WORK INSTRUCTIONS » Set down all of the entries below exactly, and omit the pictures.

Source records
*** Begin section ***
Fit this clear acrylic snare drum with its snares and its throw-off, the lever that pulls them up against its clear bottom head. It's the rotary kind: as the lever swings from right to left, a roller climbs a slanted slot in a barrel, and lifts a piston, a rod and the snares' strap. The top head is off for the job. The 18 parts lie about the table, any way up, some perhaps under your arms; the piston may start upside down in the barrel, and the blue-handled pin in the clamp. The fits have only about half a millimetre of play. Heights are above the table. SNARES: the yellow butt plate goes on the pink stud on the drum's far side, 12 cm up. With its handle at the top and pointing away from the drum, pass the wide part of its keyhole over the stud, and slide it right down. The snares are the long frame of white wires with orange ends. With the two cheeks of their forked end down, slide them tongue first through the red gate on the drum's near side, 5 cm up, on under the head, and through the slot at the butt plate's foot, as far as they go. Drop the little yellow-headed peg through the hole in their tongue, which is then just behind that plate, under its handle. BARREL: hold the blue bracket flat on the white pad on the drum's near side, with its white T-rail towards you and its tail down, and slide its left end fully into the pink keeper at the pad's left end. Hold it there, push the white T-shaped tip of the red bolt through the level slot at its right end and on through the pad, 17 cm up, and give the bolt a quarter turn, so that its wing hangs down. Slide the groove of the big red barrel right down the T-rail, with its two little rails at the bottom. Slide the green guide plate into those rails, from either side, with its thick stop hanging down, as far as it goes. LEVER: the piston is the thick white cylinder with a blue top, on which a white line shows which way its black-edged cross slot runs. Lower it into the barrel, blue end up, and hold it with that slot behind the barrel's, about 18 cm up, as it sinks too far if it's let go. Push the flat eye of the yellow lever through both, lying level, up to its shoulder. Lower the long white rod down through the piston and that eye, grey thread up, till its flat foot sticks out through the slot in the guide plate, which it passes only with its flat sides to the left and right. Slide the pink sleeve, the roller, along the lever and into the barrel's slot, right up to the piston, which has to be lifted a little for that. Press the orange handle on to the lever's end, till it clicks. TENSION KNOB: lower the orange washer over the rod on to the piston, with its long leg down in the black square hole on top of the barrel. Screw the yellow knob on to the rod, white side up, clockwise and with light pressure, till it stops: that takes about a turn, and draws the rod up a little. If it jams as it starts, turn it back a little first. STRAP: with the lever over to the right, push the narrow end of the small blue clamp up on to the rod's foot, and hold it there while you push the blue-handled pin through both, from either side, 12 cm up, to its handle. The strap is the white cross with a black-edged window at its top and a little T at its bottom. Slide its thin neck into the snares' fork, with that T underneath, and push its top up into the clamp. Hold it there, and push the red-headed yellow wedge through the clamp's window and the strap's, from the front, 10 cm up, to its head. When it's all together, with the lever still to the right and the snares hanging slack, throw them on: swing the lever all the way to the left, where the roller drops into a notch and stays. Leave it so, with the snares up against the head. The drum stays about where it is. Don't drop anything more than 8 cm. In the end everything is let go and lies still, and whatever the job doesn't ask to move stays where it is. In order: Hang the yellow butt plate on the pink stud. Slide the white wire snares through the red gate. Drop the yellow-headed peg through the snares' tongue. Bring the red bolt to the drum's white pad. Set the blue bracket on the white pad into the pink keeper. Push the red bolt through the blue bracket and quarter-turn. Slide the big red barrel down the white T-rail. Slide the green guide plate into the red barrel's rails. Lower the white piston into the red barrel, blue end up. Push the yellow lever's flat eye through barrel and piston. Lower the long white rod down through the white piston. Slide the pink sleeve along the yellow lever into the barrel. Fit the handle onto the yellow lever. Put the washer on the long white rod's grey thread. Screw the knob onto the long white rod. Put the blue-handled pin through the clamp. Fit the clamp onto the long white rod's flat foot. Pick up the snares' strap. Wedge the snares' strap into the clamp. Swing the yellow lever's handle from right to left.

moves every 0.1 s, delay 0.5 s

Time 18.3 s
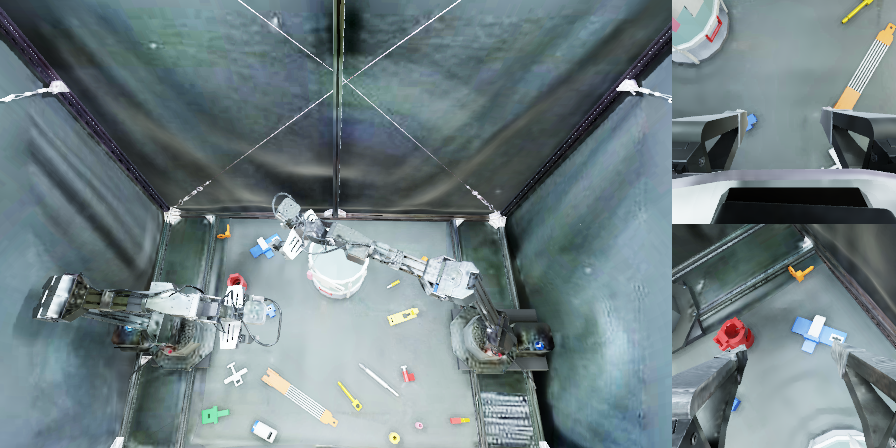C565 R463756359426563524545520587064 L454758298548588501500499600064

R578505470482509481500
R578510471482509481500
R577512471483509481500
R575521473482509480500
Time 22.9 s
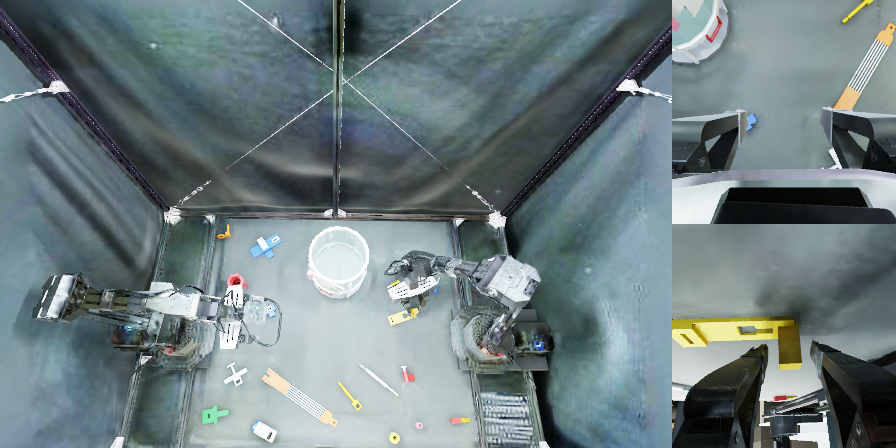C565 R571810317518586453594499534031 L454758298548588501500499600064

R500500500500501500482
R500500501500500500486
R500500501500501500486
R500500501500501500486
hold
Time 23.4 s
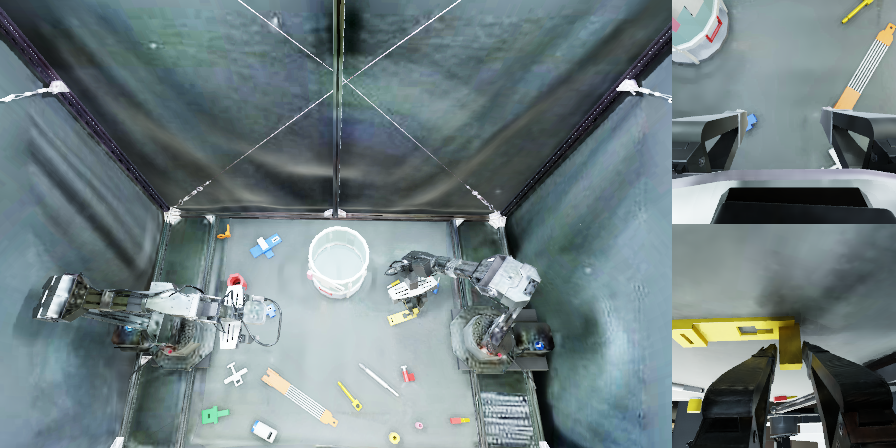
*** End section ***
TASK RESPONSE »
Fit this clear acrylic snare drum with its snares and its throw-off, the lever that pulls them up against its clear bottom head. It's the rotary kind: as the lever swings from right to left, a roller climbs a slanted slot in a barrel, and lifts a piston, a rod and the snares' strap. The top head is off for the job. The 18 parts lie about the table, any way up, some perhaps under your arms; the piston may start upside down in the barrel, and the blue-handled pin in the clamp. The fits have only about half a millimetre of play. Heights are above the table. SNARES: the yellow butt plate goes on the pink stud on the drum's far side, 12 cm up. With its handle at the top and pointing away from the drum, pass the wide part of its keyhole over the stud, and slide it right down. The snares are the long frame of white wires with orange ends. With the two cheeks of their forked end down, slide them tongue first through the red gate on the drum's near side, 5 cm up, on under the head, and through the slot at the butt plate's foot, as far as they go. Drop the little yellow-headed peg through the hole in their tongue, which is then just behind that plate, under its handle. BARREL: hold the blue bracket flat on the white pad on the drum's near side, with its white T-rail towards you and its tail down, and slide its left end fully into the pink keeper at the pad's left end. Hold it there, push the white T-shaped tip of the red bolt through the level slot at its right end and on through the pad, 17 cm up, and give the bolt a quarter turn, so that its wing hangs down. Slide the groove of the big red barrel right down the T-rail, with its two little rails at the bottom. Slide the green guide plate into those rails, from either side, with its thick stop hanging down, as far as it goes. LEVER: the piston is the thick white cylinder with a blue top, on which a white line shows which way its black-edged cross slot runs. Lower it into the barrel, blue end up, and hold it with that slot behind the barrel's, about 18 cm up, as it sinks too far if it's let go. Push the flat eye of the yellow lever through both, lying level, up to its shoulder. Lower the long white rod down through the piston and that eye, grey thread up, till its flat foot sticks out through the slot in the guide plate, which it passes only with its flat sides to the left and right. Slide the pink sleeve, the roller, along the lever and into the barrel's slot, right up to the piston, which has to be lifted a little for that. Press the orange handle on to the lever's end, till it clicks. TENSION KNOB: lower the orange washer over the rod on to the piston, with its long leg down in the black square hole on top of the barrel. Screw the yellow knob on to the rod, white side up, clockwise and with light pressure, till it stops: that takes about a turn, and draws the rod up a little. If it jams as it starts, turn it back a little first. STRAP: with the lever over to the right, push the narrow end of the small blue clamp up on to the rod's foot, and hold it there while you push the blue-handled pin through both, from either side, 12 cm up, to its handle. The strap is the white cross with a black-edged window at its top and a little T at its bottom. Slide its thin neck into the snares' fork, with that T underneath, and push its top up into the clamp. Hold it there, and push the red-headed yellow wedge through the clamp's window and the strap's, from the front, 10 cm up, to its head. When it's all together, with the lever still to the right and the snares hanging slack, throw them on: swing the lever all the way to the left, where the roller drops into a notch and stays. Leave it so, with the snares up against the head. The drum stays about where it is. Don't drop anything more than 8 cm. In the end everything is let go and lies still, and whatever the job doesn't ask to move stays where it is. In order: Hang the yellow butt plate on the pink stud. Slide the white wire snares through the red gate. Drop the yellow-headed peg through the snares' tongue. Bring the red bolt to the drum's white pad. Set the blue bracket on the white pad into the pink keeper. Push the red bolt through the blue bracket and quarter-turn. Slide the big red barrel down the white T-rail. Slide the green guide plate into the red barrel's rails. Lower the white piston into the red barrel, blue end up. Push the yellow lever's flat eye through barrel and piston. Lower the long white rod down through the white piston. Slide the pink sleeve along the yellow lever into the barrel. Fit the handle onto the yellow lever. Put the washer on the long white rod's grey thread. Screw the knob onto the long white rod. Put the blue-handled pin through the clamp. Fit the clamp onto the long white rod's flat foot. Pick up the snares' strap. Wedge the snares' strap into the clamp. Swing the yellow lever's handle from right to left.

moves every 0.1 s, delay 0.5 s

Time 18.3 s
C565 R463756359426563524545520587064 L454758298548588501500499600064

R578505470482509481500
R578510471482509481500
R577512471483509481500
R575521473482509480500
Time 22.9 s
C565 R571810317518586453594499534031 L454758298548588501500499600064

R500500500500501500482
R500500501500500500486
R500500501500501500486
R500500501500501500486
hold
Time 23.4 s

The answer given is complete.